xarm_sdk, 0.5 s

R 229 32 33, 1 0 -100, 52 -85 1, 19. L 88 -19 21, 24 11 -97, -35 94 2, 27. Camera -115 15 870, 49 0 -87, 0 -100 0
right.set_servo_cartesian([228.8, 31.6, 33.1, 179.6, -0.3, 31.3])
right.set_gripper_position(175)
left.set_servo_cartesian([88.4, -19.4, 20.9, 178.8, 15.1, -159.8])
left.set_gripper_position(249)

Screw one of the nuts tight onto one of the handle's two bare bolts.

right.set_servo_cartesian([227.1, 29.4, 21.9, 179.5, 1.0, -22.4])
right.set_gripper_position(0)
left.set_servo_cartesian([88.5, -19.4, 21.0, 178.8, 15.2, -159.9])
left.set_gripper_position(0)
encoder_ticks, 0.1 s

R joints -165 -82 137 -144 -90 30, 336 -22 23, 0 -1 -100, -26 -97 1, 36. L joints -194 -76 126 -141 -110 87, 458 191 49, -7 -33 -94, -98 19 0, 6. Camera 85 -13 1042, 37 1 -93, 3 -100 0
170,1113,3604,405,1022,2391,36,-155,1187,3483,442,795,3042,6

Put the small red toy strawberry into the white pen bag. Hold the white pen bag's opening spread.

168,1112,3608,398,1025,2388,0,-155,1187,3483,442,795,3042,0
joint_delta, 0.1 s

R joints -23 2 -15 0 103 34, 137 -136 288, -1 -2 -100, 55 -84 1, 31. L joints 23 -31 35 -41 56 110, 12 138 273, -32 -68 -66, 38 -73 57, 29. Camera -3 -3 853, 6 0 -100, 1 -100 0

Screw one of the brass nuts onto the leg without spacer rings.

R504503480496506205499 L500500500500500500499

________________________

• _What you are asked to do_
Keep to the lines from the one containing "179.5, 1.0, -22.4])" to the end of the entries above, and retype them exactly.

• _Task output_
right.set_servo_cartesian([227.1, 29.4, 21.9, 179.5, 1.0, -22.4])
right.set_gripper_position(0)
left.set_servo_cartesian([88.5, -19.4, 21.0, 178.8, 15.2, -159.9])
left.set_gripper_position(0)
encoder_ticks, 0.1 s

R joints -165 -82 137 -144 -90 30, 336 -22 23, 0 -1 -100, -26 -97 1, 36. L joints -194 -76 126 -141 -110 87, 458 191 49, -7 -33 -94, -98 19 0, 6. Camera 85 -13 1042, 37 1 -93, 3 -100 0
170,1113,3604,405,1022,2391,36,-155,1187,3483,442,795,3042,6

Put the small red toy strawberry into the white pen bag. Hold the white pen bag's opening spread.

168,1112,3608,398,1025,2388,0,-155,1187,3483,442,795,3042,0
joint_delta, 0.1 s

R joints -23 2 -15 0 103 34, 137 -136 288, -1 -2 -100, 55 -84 1, 31. L joints 23 -31 35 -41 56 110, 12 138 273, -32 -68 -66, 38 -73 57, 29. Camera -3 -3 853, 6 0 -100, 1 -100 0

Screw one of the brass nuts onto the leg without spacer rings.

R504503480496506205499 L500500500500500500499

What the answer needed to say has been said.